Entries in painting process (120)

Tuesday
Mar162010

Sunset, Tuesday, 16 March 2010

William Theodore Van Doren. Sunset from Stony Point, Albemarle County, Va. Oil on watercolor block, 16 x 20.

Twilight. The clouds on the horizon really were orange-pink, and the blown-apart contrails that sort of violet pink, and ... perhaps that’s enough about how things “really” were.

Sunday
Mar142010

Sunset, Sunday, 14 March 2010

William Theodore Van Doren. Sunset from Stony Point, Albemarle County, Va. Oil on watercolor block, 16 x 20.

Daylight Saving Time. But of course. Saving daylight is what we do here, every night of the year.

This view is turned toward the northwest, much like last night’s.

Saturday
Mar132010

Sunset, Saturday, 13 March 2010

William Theodore Van Doren. Sunset from Stony Point, Albemarle County, Va. Oil on watercolor block, 16 x 20.

I cheated tonight’s perspective slightly north, or right, almost to a summertime sunset horizon, since that’s where everything seemed to be happening.

Friday
Mar122010

Sunset, Friday, 12 March 2010

William Theodore Van Doren. Sunset from Stony Point, Albemarle County, Va. Oil on watercolor block, 16 x 20.

Rain, and clouds so low they seem to be rolling through the tree branches. Which brings up a question many people seem to have: “What do you do when you can’t see the sunset?”

You can always see the sunset, even if you can’t see the sun set.

Monday
Mar082010

Sunset, Sunday, 7 March 2010

William Theodore Van Doren. Sunset from Brightwood, Culpeper County, Va. Oil on linen, 16 x 20.

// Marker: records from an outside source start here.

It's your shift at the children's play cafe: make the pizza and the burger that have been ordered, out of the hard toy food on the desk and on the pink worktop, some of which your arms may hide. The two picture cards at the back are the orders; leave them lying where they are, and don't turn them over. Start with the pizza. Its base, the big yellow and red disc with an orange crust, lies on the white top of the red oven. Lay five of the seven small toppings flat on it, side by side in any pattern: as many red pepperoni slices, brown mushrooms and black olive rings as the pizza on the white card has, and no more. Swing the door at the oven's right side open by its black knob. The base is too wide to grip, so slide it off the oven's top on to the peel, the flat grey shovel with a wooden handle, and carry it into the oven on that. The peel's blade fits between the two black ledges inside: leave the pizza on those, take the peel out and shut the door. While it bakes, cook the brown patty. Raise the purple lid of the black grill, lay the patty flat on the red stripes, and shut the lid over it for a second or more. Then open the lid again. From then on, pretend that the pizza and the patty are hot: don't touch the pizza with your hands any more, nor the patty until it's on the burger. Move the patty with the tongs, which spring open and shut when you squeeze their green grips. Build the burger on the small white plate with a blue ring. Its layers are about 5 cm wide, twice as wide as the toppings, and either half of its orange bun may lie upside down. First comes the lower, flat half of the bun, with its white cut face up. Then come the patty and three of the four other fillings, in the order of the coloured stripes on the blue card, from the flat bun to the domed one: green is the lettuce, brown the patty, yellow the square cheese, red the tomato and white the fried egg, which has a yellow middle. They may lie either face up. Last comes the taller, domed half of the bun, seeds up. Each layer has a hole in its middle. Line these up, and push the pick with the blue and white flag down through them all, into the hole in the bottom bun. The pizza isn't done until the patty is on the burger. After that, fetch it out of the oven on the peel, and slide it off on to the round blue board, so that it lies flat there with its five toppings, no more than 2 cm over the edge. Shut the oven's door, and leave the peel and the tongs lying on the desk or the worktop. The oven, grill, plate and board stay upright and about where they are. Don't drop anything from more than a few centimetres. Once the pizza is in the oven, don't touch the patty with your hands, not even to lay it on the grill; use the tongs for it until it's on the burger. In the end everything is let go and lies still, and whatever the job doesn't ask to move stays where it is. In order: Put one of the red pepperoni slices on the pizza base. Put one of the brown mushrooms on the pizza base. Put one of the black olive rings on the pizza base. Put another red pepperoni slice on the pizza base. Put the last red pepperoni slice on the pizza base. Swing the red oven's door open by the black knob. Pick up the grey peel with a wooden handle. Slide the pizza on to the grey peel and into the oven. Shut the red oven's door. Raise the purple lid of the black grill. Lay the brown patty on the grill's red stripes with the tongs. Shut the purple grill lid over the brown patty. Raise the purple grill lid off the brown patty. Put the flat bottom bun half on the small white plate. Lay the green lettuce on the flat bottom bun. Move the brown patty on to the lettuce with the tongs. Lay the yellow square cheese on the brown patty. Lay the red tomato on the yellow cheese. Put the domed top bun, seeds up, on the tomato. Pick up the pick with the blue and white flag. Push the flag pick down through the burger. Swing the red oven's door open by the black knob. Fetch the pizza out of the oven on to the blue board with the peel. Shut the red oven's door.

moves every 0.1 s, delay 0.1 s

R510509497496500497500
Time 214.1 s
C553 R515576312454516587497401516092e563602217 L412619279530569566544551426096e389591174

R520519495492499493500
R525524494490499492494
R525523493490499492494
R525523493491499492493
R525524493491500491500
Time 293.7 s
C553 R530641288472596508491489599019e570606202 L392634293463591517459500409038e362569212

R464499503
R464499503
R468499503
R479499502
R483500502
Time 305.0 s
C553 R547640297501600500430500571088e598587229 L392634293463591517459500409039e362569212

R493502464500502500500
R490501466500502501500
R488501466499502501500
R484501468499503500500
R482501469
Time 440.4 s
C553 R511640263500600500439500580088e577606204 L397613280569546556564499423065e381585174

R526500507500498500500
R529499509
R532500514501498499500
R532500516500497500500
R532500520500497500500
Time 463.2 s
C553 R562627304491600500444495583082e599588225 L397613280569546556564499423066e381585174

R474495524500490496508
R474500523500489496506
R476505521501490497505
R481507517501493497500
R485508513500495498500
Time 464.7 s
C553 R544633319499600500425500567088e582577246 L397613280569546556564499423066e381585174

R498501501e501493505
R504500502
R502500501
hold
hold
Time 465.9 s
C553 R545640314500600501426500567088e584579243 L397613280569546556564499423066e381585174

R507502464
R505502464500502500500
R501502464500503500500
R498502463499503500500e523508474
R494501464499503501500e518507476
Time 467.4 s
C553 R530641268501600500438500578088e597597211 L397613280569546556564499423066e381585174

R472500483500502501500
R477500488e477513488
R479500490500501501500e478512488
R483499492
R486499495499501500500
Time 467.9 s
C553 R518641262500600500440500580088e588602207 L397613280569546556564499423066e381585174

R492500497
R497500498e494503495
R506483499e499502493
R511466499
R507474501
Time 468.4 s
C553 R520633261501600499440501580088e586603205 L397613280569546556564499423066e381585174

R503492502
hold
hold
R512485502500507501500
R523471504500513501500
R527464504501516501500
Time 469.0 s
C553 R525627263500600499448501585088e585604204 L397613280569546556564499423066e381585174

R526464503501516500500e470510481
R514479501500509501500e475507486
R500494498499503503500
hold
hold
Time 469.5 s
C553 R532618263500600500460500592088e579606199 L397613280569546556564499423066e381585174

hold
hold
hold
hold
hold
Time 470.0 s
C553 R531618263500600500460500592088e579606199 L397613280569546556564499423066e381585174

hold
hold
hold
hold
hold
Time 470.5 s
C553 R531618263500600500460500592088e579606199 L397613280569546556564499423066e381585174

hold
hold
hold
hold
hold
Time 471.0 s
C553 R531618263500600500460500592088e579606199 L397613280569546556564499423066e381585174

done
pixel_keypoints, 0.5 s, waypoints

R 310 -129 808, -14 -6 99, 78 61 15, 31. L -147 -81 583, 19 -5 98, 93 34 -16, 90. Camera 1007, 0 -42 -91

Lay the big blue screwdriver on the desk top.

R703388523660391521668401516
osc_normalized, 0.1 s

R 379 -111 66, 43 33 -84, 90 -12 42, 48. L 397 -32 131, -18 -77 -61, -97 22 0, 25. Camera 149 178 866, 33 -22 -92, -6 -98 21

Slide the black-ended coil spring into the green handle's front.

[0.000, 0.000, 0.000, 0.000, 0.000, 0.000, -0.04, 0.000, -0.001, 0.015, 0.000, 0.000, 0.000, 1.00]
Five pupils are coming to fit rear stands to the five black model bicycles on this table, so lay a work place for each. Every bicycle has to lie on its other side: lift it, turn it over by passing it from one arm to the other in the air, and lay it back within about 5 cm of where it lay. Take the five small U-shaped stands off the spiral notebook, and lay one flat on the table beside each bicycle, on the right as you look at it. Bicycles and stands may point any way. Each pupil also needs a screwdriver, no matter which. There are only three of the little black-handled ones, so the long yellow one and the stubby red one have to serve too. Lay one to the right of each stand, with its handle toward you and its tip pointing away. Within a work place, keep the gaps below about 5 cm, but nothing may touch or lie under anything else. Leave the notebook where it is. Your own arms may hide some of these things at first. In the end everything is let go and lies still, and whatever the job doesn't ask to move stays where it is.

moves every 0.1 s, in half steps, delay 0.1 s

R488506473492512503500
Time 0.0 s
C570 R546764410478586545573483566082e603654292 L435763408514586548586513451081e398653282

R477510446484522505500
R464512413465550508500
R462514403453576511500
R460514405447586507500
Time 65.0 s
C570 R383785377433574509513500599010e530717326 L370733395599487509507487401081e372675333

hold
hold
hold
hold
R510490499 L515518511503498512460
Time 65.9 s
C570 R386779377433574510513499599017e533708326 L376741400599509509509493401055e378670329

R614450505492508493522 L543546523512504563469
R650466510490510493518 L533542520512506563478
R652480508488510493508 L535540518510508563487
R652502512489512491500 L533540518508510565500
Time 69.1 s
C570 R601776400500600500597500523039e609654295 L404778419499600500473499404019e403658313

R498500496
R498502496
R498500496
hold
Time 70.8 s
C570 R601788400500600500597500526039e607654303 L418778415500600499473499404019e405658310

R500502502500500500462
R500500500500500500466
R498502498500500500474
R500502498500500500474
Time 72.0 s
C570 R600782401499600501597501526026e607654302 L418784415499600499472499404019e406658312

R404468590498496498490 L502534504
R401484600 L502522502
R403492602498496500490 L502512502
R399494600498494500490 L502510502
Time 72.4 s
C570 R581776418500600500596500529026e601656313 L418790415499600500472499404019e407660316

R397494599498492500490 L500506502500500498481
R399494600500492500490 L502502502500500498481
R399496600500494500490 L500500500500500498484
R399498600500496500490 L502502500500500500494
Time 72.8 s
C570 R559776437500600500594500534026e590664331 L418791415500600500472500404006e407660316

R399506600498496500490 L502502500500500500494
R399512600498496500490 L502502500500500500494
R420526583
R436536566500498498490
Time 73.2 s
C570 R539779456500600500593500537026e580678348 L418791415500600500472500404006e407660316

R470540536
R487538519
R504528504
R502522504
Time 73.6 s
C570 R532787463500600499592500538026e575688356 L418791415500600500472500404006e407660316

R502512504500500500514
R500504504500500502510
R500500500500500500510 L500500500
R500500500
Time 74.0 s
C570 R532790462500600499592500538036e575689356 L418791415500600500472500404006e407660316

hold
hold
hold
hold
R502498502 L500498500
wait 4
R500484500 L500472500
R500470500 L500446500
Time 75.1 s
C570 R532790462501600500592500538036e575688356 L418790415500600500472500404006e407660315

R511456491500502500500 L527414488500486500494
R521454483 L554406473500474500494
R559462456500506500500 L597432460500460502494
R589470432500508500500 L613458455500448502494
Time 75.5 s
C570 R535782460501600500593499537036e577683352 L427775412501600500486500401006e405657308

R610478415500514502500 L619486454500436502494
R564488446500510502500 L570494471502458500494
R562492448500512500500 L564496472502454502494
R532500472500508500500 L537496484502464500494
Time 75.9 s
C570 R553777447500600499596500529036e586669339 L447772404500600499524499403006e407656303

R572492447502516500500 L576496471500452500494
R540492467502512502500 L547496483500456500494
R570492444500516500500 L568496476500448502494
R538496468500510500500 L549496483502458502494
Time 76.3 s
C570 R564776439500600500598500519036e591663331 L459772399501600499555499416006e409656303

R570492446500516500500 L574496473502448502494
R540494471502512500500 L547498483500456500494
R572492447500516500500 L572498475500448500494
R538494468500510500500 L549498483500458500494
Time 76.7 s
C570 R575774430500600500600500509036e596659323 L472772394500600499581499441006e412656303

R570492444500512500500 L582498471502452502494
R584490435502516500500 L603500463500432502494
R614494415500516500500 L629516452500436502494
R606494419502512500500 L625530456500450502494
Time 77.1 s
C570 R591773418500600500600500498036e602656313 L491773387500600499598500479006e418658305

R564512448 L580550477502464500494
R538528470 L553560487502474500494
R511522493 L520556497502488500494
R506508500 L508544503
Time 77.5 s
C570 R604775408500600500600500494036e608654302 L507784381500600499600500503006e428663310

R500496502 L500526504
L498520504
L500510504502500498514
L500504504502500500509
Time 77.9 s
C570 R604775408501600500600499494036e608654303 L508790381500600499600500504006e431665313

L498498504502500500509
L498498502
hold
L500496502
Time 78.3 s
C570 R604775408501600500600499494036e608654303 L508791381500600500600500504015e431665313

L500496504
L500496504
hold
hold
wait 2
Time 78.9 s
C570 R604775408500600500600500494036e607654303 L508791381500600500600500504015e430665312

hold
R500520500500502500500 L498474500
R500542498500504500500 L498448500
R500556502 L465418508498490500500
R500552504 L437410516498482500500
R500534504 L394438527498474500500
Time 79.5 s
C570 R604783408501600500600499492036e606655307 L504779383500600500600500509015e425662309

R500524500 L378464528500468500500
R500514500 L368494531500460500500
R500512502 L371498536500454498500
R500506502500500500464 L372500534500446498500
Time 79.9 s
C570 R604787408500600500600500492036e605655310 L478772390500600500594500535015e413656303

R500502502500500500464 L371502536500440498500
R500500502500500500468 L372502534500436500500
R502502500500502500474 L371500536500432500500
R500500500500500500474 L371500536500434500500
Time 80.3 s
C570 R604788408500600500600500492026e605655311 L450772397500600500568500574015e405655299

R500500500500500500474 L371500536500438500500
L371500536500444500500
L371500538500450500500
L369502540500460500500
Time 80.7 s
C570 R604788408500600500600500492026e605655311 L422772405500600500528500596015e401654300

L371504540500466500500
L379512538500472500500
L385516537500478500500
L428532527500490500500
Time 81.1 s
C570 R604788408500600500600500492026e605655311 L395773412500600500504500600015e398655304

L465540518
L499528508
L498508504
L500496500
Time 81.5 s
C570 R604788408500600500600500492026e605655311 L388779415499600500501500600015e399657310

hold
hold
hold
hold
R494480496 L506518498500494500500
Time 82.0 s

This was the third version of Sunday’s sunset that I sketched and more or less completely ‘got’ while we were on the road home from Westminster, Maryland, via Frederick and Leesburg. Ultimately I felt I had to get the “pink ray” that shot up on the left.

Saturday
Mar062010

Baltimore Sunset (A Note)

Tonight’s sunset, when it gets posted (probably not until Monday, ditto for tomorrow’s), will come from a vantage point on York Road in northern Baltimore, at a spot where I’ve done several others. Right now it’s just a cryptic-looking ballpoint sketch in a notebook with a few words scribbled all over it, like “dirty pale [‘pale’ underlined three times] gold,” “pale drained blue,” “stronger blue.” I talked with a friend about this, about how, after watching and painting a few thousand sunsets, it becomes more and more possible to remember them, or get them into a linear sketch. There develops a shorthand vocabulary of the sky that can contain personal shades of distinction and bring back the most important thing, which is, the moment.